Incidentally, by most definitions we are still in, though perhaps the very end of, the Pliocene-Qauternary Glaciation period. This definition can hold as there are still ice sheets (Alaska, Greenland, Arctic, and Antarctic) in existence. This period has now lasted about 2.6 million years! Within that period the amount of glaciation (and the depth of the seas and the amount of open land)  has varied in cycles that seem to be occurring in 40,000 and 100,000 year time frame. The glaciation has advanced and retreated many many times during this long period of time.

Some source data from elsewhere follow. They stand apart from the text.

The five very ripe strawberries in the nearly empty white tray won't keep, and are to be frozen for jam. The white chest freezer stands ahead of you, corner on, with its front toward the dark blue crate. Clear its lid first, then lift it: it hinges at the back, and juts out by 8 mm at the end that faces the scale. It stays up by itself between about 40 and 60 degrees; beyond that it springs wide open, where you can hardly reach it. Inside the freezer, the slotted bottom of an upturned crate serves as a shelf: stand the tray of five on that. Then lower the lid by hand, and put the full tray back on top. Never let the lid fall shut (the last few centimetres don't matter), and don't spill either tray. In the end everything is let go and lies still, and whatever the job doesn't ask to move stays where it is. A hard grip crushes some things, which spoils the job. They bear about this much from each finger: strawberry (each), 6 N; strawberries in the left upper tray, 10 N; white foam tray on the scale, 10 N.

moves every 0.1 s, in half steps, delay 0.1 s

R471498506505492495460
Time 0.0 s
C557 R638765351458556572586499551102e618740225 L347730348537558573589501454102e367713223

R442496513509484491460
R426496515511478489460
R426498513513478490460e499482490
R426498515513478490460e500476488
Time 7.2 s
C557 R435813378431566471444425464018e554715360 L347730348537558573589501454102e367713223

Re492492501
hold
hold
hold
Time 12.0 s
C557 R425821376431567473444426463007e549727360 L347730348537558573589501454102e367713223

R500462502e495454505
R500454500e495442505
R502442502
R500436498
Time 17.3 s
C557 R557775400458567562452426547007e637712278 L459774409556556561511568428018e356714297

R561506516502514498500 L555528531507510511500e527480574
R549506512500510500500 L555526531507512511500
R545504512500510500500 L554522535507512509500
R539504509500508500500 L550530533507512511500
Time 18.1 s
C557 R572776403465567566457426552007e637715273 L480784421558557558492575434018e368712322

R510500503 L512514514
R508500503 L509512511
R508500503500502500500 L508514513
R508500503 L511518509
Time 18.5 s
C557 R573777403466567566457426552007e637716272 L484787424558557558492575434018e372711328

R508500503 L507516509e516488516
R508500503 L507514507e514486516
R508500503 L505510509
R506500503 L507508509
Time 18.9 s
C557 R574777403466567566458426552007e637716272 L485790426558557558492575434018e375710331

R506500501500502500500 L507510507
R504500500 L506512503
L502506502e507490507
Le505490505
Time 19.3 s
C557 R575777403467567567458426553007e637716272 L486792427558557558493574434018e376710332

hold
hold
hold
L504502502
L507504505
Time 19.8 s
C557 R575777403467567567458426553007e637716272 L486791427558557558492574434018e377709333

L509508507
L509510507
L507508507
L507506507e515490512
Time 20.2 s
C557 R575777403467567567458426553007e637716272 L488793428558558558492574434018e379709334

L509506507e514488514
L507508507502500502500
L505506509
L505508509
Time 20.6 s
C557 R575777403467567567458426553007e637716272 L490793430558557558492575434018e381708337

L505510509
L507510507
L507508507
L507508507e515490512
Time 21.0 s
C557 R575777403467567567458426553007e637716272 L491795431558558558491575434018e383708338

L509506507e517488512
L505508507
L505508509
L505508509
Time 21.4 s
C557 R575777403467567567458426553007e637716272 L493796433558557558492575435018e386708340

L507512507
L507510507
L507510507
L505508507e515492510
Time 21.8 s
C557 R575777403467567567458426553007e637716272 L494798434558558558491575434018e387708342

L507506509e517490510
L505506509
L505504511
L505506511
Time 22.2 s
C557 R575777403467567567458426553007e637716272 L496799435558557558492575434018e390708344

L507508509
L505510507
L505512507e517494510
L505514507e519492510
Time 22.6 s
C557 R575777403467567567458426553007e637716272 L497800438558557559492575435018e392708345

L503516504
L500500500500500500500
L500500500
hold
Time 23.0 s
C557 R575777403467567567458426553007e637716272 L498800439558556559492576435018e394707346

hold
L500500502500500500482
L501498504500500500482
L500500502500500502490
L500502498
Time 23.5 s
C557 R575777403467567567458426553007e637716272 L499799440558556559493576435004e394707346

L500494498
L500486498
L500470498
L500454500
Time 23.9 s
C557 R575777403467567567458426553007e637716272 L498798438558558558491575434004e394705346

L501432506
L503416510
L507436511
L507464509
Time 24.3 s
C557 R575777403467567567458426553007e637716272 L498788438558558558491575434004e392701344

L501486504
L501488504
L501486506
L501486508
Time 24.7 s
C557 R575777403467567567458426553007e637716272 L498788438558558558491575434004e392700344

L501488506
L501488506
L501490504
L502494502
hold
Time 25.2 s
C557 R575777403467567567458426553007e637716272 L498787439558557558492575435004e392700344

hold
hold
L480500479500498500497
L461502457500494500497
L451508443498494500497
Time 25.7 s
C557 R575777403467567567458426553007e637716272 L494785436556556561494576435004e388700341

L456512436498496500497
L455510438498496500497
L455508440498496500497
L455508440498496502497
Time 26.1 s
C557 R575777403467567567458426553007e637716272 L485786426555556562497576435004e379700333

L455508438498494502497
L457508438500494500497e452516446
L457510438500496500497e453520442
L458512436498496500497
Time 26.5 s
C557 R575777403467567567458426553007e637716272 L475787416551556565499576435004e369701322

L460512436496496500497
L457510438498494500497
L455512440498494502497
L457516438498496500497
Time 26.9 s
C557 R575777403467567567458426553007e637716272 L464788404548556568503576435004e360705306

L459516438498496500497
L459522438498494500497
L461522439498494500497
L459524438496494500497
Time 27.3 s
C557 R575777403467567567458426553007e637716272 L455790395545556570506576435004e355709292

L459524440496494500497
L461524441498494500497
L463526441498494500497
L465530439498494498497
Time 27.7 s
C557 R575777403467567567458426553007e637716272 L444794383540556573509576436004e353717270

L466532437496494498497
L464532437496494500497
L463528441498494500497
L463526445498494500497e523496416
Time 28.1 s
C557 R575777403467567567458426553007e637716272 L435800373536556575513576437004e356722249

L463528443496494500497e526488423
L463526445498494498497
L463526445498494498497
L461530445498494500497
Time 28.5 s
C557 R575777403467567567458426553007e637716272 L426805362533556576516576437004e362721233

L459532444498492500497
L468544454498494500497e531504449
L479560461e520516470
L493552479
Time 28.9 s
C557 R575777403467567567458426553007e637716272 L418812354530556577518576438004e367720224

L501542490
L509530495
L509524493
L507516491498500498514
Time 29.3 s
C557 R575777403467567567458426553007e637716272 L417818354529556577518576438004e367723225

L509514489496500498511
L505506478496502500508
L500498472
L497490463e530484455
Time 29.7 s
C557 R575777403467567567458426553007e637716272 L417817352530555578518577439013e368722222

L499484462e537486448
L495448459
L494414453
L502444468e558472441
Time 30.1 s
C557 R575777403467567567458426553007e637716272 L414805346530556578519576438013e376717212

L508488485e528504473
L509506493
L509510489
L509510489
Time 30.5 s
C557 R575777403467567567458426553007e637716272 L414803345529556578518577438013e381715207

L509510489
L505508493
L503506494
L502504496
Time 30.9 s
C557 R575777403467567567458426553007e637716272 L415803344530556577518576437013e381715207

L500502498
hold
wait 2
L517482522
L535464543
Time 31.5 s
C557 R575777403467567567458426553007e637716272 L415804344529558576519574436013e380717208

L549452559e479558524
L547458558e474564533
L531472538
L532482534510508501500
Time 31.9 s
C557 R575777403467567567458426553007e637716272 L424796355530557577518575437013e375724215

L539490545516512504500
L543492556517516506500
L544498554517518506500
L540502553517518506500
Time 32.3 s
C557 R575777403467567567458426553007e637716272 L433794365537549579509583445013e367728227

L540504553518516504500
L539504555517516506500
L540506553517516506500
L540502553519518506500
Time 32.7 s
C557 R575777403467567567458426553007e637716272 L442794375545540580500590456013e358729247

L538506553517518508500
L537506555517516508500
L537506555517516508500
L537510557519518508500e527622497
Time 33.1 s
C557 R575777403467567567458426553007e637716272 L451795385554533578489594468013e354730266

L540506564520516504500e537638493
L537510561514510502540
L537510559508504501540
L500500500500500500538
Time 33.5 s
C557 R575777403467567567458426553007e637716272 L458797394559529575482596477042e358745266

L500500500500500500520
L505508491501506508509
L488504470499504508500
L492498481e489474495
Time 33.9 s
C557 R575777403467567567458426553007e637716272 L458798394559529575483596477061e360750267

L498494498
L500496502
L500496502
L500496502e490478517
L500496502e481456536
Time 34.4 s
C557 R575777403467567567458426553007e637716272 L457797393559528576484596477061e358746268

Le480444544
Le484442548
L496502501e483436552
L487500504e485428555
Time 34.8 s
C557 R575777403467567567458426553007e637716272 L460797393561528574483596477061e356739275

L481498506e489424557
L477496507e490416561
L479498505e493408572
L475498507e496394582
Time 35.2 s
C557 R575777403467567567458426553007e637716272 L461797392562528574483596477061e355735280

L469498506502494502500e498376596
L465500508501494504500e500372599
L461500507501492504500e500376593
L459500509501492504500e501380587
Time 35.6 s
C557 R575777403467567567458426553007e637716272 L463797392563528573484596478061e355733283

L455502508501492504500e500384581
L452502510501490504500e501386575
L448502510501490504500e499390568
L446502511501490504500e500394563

The high windswept grasslands of the Andes are home to the Plumbeous Sierra-Finch. This bird is reminiscent of the North American junco group. They are hardy sparrow-types and remain in cold habitat in the winter. 

Once back in Quito you may want to stop in a neighborhood to try one of the Ecuadorian food stuffs that you may never find anywhere else in the world; guinea pig. Much the way pork, chicken, sausage, bratwurst, or steaks will be barbecued for you as you travel Route 66, in Ecuador a sidewalk barbecue option is the smallish mammal we think of as a third grade classroom pet. The Andean people were not able to locate extensive amounts of protein in the olden days. There were able to grow cereals and other carbohydrates (especially potatoes) but there were no great herds of harvestable mammals. They took to raising small mammals much they way you might keep a coop of chickens. In many places Guinea Pig is a meal of special holidays but it is also available throughout the year in many locations. City dwellers as well as country folk will still raise a few guinea pigs for holiday meals.

There are a surprising number of bones in the rather lean animal. From my observation they have not been bred to have large pectoral muscles, gluteals or any thing else. There isn’t much meat. Baby-back ribs, spare ribs, special cuts of meat and such are not possible with such a small creature. You simple rasp meat off the bones with tongue and teeth.